Губернатор догадывался, что что-то там, в Берлине, в штабе генерала Ольбрихта, не сладилось. Сведения-то поступали, но какие-то слишком уж противоречивые и неуверенные. Несмотря на это, сразу же после беседы с генерал-полковником Беком Штюльпнагель отдал приказ во все вверенные ему части, возглавляемые путчистами, приступить к выполнению операции «Валькирия», то есть быть готовыми к самым решительным действиям.
Вспомнив об этом, фон Штюльпнагель вновь наполнил рюмку и, прежде чем опустошить ее, с наслаждением вдохнул аромат напитка. Он показался генералу неподражаемо божественным. Как всегда, когда у него обострялось чувство опасности, у Штюльпнагеля просыпался «инстинкт истинной жизни», как он это называл, суть которого заключалась в аристократическом бездействии, роскоши, познании всех прелестей и соблазнов. Иное дело, что с годами и болезнями прелестей ему приходилось вкушать все меньше и меньше. Но это уже другая сторона, как и иная цена «истинной жизни».
– Господин генерал, – появился в его кабинете полковник Вильгельм Хуберт. – На связи – фельдмаршал фон Клюге. Он явно чем-то взволнован, – приглушил голос адъютант. – И откровенно зол.

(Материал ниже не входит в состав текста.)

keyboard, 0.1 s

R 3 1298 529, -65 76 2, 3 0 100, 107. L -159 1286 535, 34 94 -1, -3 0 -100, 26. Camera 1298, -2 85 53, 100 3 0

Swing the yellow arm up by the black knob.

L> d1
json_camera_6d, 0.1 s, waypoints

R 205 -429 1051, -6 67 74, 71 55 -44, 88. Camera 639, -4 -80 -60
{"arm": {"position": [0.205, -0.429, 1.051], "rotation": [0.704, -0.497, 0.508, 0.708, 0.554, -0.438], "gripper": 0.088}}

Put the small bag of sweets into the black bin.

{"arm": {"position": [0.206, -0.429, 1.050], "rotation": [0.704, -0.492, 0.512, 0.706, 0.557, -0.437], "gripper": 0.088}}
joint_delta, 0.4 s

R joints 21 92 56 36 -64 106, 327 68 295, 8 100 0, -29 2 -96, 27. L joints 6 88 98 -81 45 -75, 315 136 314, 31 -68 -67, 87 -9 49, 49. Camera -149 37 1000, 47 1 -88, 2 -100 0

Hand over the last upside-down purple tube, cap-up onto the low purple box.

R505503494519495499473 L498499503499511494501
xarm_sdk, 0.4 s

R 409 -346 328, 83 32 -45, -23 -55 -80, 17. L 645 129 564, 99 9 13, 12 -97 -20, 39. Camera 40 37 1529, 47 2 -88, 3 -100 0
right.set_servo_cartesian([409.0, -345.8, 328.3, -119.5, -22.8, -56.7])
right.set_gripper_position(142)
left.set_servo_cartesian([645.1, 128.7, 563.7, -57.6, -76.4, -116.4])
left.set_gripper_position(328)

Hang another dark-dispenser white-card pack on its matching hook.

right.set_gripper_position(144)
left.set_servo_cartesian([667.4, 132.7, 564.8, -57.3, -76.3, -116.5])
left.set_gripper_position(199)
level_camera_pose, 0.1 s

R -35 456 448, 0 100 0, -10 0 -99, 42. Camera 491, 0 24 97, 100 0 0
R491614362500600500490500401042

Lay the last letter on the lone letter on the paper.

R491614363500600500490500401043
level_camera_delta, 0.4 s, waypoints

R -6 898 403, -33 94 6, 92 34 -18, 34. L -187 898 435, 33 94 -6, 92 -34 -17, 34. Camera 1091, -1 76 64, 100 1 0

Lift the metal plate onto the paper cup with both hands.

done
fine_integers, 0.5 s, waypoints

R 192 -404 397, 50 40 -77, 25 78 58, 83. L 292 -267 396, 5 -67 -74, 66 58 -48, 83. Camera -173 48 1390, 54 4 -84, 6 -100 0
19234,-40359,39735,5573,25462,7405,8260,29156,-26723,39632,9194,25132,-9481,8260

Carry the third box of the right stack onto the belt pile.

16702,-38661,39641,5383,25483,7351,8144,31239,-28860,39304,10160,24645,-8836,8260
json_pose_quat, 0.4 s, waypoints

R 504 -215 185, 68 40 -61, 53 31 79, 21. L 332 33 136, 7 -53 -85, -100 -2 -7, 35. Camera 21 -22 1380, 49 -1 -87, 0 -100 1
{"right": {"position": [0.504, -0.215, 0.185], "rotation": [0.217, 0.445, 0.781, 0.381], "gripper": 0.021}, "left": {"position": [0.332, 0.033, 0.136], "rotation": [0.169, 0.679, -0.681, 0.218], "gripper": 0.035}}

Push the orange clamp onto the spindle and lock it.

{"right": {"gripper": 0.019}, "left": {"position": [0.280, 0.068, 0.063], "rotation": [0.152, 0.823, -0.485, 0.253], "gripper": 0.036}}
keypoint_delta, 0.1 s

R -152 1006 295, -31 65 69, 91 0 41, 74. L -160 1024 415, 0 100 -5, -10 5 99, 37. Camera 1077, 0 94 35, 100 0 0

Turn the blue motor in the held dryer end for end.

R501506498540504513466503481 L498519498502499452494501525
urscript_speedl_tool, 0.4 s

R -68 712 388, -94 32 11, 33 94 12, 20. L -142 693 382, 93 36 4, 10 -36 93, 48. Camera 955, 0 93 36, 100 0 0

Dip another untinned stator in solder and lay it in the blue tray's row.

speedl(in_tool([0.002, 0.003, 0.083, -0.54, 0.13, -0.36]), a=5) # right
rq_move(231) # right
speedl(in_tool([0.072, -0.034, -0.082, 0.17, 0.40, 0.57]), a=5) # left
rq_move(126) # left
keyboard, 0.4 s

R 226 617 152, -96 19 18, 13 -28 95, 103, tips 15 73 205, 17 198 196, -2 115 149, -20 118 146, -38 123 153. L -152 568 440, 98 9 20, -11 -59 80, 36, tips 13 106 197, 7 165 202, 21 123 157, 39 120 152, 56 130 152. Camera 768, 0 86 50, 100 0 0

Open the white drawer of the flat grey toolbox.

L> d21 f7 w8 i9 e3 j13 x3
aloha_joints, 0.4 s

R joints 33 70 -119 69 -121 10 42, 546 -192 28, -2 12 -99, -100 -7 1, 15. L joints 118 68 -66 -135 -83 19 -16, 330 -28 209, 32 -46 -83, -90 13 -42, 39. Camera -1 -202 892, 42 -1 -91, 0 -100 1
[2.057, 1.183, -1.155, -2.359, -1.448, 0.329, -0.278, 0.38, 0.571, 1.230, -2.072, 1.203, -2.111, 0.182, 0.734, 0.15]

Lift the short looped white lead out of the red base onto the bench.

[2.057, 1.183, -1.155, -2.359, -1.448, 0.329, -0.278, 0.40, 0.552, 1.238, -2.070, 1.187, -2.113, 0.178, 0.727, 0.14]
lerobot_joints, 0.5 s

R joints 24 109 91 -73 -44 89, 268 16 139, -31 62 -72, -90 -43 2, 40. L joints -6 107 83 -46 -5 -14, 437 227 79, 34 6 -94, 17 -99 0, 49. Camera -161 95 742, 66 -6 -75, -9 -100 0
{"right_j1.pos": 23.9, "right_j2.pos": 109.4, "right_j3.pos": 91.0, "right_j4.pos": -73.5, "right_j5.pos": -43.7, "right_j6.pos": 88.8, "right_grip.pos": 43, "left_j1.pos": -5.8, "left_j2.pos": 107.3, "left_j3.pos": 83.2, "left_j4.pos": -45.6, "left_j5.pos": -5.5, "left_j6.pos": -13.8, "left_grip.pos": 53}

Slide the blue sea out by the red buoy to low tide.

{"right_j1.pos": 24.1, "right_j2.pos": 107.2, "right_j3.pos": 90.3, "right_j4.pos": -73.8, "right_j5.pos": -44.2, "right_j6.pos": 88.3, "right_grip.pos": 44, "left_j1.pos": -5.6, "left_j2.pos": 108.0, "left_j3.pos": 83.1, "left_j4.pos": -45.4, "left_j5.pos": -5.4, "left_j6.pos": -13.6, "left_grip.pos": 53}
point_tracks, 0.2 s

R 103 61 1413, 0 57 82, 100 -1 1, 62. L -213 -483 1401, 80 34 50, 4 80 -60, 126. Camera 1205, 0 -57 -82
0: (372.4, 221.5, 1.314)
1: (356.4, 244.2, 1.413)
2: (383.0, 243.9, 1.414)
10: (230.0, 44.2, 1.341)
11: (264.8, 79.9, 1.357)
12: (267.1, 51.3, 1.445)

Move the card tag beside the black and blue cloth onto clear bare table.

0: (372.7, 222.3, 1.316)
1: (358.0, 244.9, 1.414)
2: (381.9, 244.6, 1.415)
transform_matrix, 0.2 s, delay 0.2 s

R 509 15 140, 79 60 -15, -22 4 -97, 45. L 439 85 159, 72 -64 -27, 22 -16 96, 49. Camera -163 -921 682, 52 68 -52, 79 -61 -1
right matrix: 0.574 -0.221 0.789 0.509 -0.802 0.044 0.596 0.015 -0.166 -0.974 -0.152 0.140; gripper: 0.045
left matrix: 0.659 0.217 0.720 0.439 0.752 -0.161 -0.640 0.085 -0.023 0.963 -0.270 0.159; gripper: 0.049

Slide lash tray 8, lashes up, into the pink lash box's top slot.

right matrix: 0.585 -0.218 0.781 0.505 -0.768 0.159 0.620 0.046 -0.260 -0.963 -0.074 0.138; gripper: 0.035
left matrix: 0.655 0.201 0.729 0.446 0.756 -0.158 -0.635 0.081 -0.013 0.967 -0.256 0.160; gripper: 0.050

– Он всегда чем-то взволнован и всегда зол, – даже не пытался скрывать своего отношения к этому отпетому трусу военный губернатор.
Исключительно из вежливости Хуберт пожал плечами, давая понять, что не желает быть судьей в их все осложняющемся споре непонятно о чем и ради чего. И неслышно удалился за дверь.
– Штюльпнагель? – лишь Клюге мог позволить себе обращаться к нему, опуская не только аристократическую приставку «фон», но и звание. Если Штюльпнагель и терпел подобную непозволительность, то только потому, что чувствовал себя связанным с этим ничтожеством в фельдмаршальском мундире тайной заговора. И не время было сейчас, ох, не время… – Что вы можете сказать по поводу обсуждавшейся нами операции?
– «Обсуждавшаяся нами операция» разворачивается, – не без иронии подтвердил Штюльпнагель, используя его же выражение. – Определено время, когда она вступит в самую активную фазу.
– А именно? Какое время вы подразумеваете?
– Мы сообщим вам об этом дополнительно, господин фельдмаршал, – ушел от прямого ответа Штюльпнагель.
И дело было вовсе не в телефоне, все равно вряд ли кто-либо из посторонних смог бы догадаться, о какой операции идет речь. Он попросту не доверял больше главнокомандующему войсками Западного фронта. Как, впрочем, опасливо не доверяли ему – или опасливо доверяли – и в самой берлинской ставке заговора.
Фон Клюге уловил это, недовольно промычал что-то невнятное и потом долго прокашливался и натужно сопел.